Beach shooting was tragic, but justified under 2nd amendment

Tuesday, July 1st, 2008

Kerry Dougherty
The Virginian-Pilot
July 1, 2008

Johnny Marocco Williams’ timing was terrific. His luck was terrible.

On Saturday night - just four days after the U.S. Supreme Court affirmed that  Americans have a constitutional right to own handguns - the 41-year-old Hampton  man decided to stick up a pizza joint in Virginia Beach.

In doing so, he provided a timely lesson in the Second Amendment.

When Williams crept through the back door of Dominick’s Pizza and Pasta on  Holland Road with a bandana over his face, he gambled on two things:

That the safe was full of cash and the owner was unarmed.

He was wrong on both.

The safe - the one that Williams ordered Ferdinando Abbondante to open -  contained just one item.

A 9 mm Berretta.

Unfortunately for Williams, Abbondante, the father of three and a former  security guard, also knew how to use it.

“Nerves of steel,” is how Abbondante’s business partner and father-in-law,  Roger Stephens, described him.

In interviews, Abbondante said he told the robber to just empty the cash  register and get out.

Williams, however, was adamant that the owner unlock that safe.

The Italian immigrant did just that. Then he turned around and shot Williams  to death.

If supporters of the Second Amendment had been looking for a textbook case of  how gun ownership is supposed to work, they got it. An outlaw entered a  restaurant brandishing a weapon and left on a gurney because a law-abiding gun  owner decided to protect himself and his employees.

At this point in the investigation, Virginia Beach police have little to say  other than shots were fired at the pizzeria Saturday night and the bad guy  died.

“That’s about it,” said police spokesman Jimmy Barnes. “All indications are  he (Abbondante) did nothing wrong.”

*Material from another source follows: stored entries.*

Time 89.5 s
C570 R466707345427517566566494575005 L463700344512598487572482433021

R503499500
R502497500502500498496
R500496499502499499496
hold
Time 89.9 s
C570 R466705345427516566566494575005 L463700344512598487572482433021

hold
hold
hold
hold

Stephens told me that the dead man’s weapon might have been a toy gun. The  police had no comment, but Barnes noted that whether or not a weapon is real is  usually immaterial.

Fear for your life is what matters in self-defense.

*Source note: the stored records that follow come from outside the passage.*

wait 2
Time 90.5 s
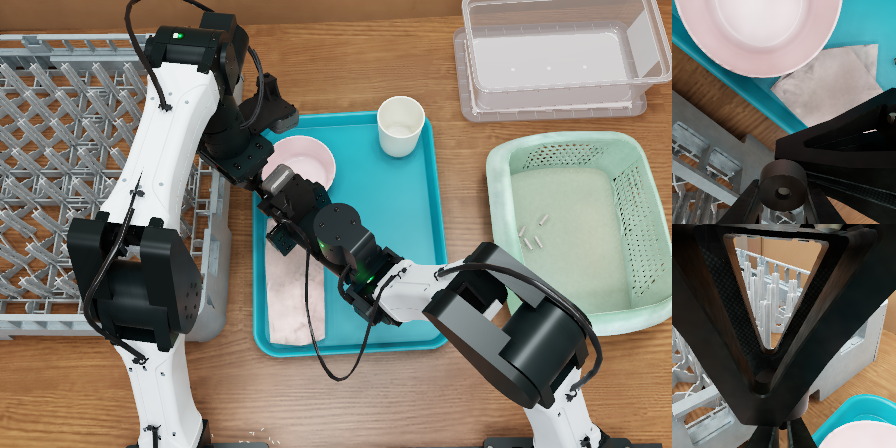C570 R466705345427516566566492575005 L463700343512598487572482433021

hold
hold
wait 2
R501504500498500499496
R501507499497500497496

If Williams had been smart - and few criminals are - he would have driven to  Washington to stage a holdup. D.C.’s unconstitutional handgun ban still  guarantees that most citizens can’t protect themselves. That will soon change,  when the District enacts new gun laws.

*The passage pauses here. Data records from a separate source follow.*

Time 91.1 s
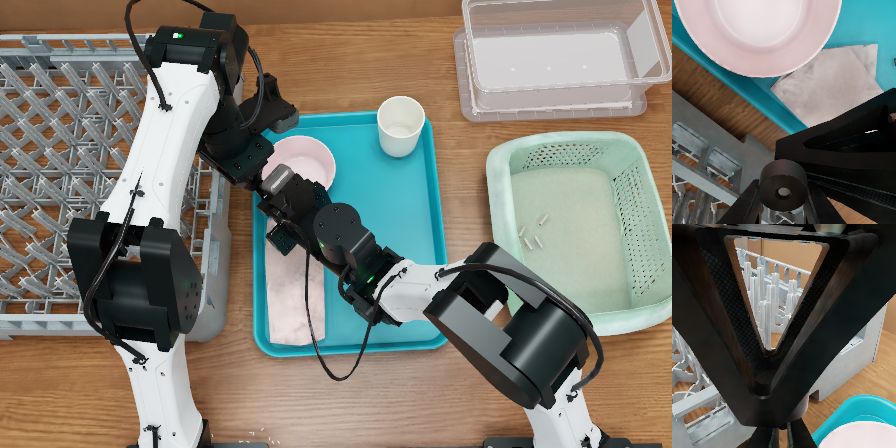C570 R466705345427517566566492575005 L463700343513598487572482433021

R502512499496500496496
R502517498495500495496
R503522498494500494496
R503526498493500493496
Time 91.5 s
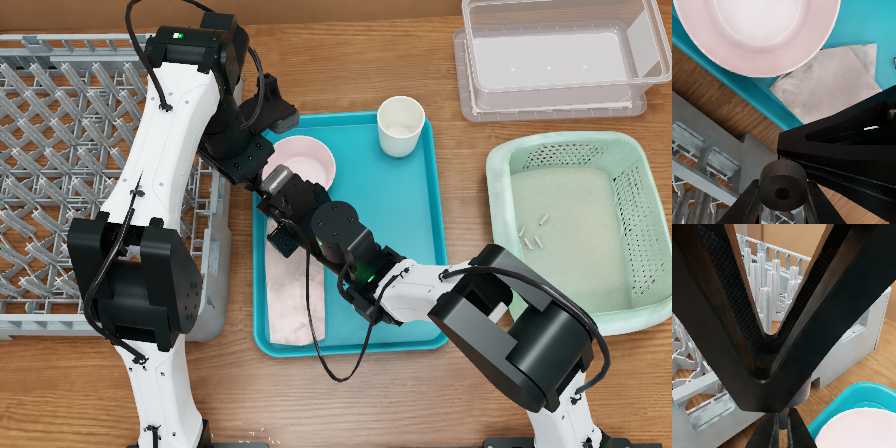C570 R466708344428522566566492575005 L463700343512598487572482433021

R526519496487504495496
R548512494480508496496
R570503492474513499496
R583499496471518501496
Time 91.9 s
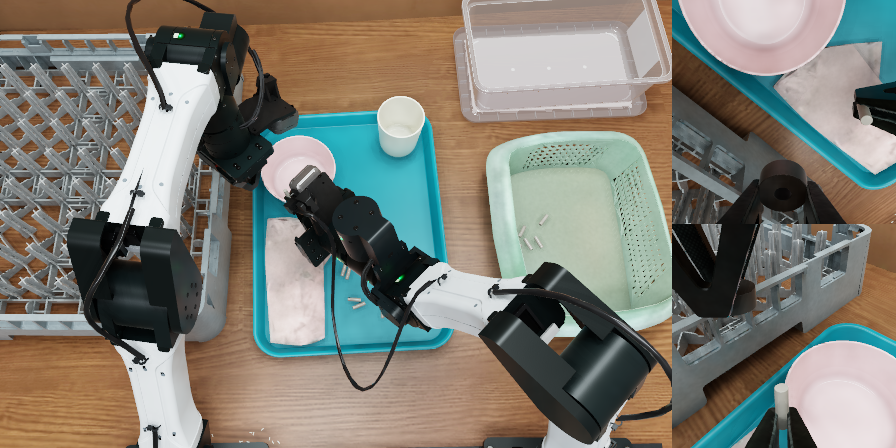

I tried to reach Abbondante on Monday, but he wasn’t at the pizza place  that’s named for his 7-year-old son. He was at the hospital with a worker who’d  been splattered with the dead man’s blood. Williams was HIV positive, Stephens  said, so in addition to sanitizing the restaurant, workers were receiving  medical evaluations.

In the aftermath of the shooting, Abbondante wasn’t gloating. He told  reporters that he wasn’t “proud” of what he’d done but that his actions had been  intended to save the lives of innocent people.

There’s little doubt of that.

It’s a pity that anyone had to die. But it was Williams himself who set those  deadly events in action.